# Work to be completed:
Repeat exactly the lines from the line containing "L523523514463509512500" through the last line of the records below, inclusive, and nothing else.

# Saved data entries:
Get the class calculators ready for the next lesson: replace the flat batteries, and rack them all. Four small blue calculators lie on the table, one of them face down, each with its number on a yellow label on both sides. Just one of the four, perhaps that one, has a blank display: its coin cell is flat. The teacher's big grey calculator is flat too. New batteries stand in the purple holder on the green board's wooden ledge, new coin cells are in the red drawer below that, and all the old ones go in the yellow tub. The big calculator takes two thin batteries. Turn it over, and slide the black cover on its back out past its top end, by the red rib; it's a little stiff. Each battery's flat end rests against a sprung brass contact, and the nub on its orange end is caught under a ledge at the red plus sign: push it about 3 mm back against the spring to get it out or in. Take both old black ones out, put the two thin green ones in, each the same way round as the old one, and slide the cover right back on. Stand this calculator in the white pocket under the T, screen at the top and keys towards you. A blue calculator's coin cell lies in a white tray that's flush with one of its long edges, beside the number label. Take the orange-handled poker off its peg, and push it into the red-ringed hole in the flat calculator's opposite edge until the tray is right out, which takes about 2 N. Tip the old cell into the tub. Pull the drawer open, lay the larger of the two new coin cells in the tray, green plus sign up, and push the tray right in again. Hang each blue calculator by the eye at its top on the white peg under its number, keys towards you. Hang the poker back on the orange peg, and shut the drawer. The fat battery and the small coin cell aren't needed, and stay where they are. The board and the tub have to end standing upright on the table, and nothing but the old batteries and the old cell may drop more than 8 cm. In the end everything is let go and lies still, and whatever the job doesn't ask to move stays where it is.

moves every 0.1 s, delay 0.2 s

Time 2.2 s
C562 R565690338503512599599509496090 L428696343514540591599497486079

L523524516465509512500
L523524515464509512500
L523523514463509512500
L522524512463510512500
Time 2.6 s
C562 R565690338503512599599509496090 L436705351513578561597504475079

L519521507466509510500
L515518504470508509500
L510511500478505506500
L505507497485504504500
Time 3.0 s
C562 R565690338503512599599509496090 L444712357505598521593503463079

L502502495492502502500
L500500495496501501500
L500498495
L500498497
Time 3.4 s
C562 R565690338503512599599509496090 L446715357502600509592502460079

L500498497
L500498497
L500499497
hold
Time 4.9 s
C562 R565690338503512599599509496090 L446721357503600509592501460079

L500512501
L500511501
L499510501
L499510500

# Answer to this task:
L523523514463509512500
L522524512463510512500
Time 2.6 s
C562 R565690338503512599599509496090 L436705351513578561597504475079

L519521507466509510500
L515518504470508509500
L510511500478505506500
L505507497485504504500
Time 3.0 s
C562 R565690338503512599599509496090 L444712357505598521593503463079

L502502495492502502500
L500500495496501501500
L500498495
L500498497
Time 3.4 s
C562 R565690338503512599599509496090 L446715357502600509592502460079

L500498497
L500498497
L500499497
hold
Time 4.9 s
C562 R565690338503512599599509496090 L446721357503600509592501460079

L500512501
L500511501
L499510501
L499510500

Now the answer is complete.